Md Yusof Md Yuzaiful, Shaw Daniel, El-Sherbiny Yasser M, Dunn Emma, Rawstron Andy C, Emery Paul, Vital Edward M
Leeds Institute of Rheumatic and Musculoskeletal Medicine, University of Leeds, Chapel Allerton Hospital, Chapeltown Road, Leeds, UK.
NIHR Leeds Biomedical Research Centre, Leeds Teaching Hospitals NHS Trust, Leeds, UK.
Ann Rheum Dis. 2017 Nov;76(11):1829-1836. doi: 10.1136/annrheumdis-2017-211191. Epub 2017 Jul 6.
To assess factors associated with primary and secondary non-response to rituximab in systemic lupus erythematosus (SLE) and evaluate management of secondary non-depletion non-response (2NDNR).
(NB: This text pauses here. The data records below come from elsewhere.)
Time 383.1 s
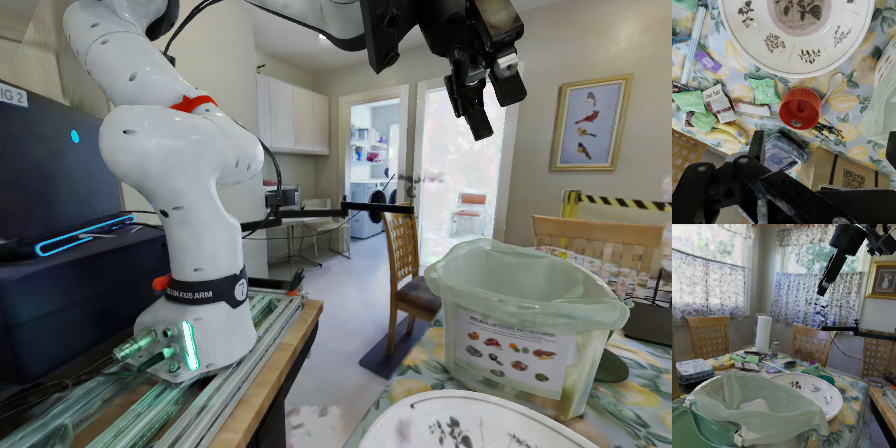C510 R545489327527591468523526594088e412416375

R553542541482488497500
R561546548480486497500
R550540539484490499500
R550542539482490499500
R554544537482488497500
125 patients with SLE treated with rituximab over 12 years were studied prospectively. A major clinical response was defined as improvement of all active British Isles Lupus Assessment Group (BILAG)-2004 domains to grade C/better and no A/B flare. Partial responders were defined by one persistent BILAG B. B-cell subsets were measured using highly sensitive flow cytometry. Patients with 2NDNR, defined by infusion reaction and defective depletion, were treated with ocrelizumab or ofatumumab.
117 patients had evaluable data. In cycle 1 (C1), 96/117 (82%) achieved BILAG response (major=50%, partial=32%). In multivariable analysis, younger age (OR 0.97, 95% CI 0.94 to 1.00) and B-cell depletion at 6 weeks (OR 3.22, 95% CI 1.24 to 8.33) increased the odds of major response. Complete depletion was predicted by normal complement and lower pre-rituximab plasmablasts and was not associated with increased serious infection post-rituximab. Seventy-seven (with data on 72) C1 responders were retreated on clinical relapse. Of these, 61/72 (85%) responded in cycle 2 (C2). Of the 11 C2 non-responders, nine met 2NDNR criteria (incidence=12%) and tested positive for anti-rituximab antibodies. Lack of concomitant immunosuppressant and higher pre-rituximab plasmablasts predicted 2NDNR. Five were switched to ocrelizumab/ofatumumab, and all depleted and responded.
Treatment with anti-CD20 agents can be guided by B-cell monitoring and should aim to achieve complete depletion. 2NDNR is associated with anti-rituximab antibodies, and switching to humanised agents restores depletion and response. In SLE, alternative anti-CD20 antibodies may be more consistently effective.
评估系统性红斑狼疮(SLE)患者对利妥昔单抗原发性和继发性无反应的相关因素,并评估继发性非耗竭性无反应(2NDNR)的管理。
对125例在12年期间接受利妥昔单抗治疗的SLE患者进行前瞻性研究。主要临床反应定义为所有活跃的不列颠群岛狼疮评估组(BILAG)-2004领域改善至C级或更好且无A/B级复发。部分反应者定义为存在一个持续的BILAG B级。使用高灵敏度流式细胞术检测B细胞亚群。由输注反应和耗竭缺陷定义的2NDNR患者接受奥瑞珠单抗或奥法妥单抗治疗。
117例患者有可评估数据。在第1周期(C1),96/117(82%)达到BILAG反应(主要反应=50%,部分反应=32%)。多变量分析显示,年龄较小(比值比[OR]0.97,95%置信区间[CI]0.94至1.00)和6周时B细胞耗竭(OR 3.22,95%CI 1.24至8.33)增加了主要反应的几率。正常补体、利妥昔单抗治疗前较低的浆母细胞可预测完全耗竭,且与利妥昔单抗治疗后严重感染增加无关。77例(72例有数据)C1反应者在临床复发时再次接受治疗。其中,61/72(85%)在第2周期(C2)有反应。11例C2无反应者中,9例符合2NDNR标准(发生率=12%)且抗利妥昔单抗抗体检测呈阳性。未同时使用免疫抑制剂和利妥昔单抗治疗前较高的浆母细胞可预测2NDNR。5例改用奥瑞珠单抗/奥法妥单抗,均实现耗竭且有反应。
抗CD20药物治疗可通过B细胞监测来指导,且应旨在实现完全耗竭。2NDNR与抗利妥昔单抗抗体相关,并改用人源化药物可恢复耗竭及反应情况。在SLE中,替代抗CD20抗体可能更具持续有效性。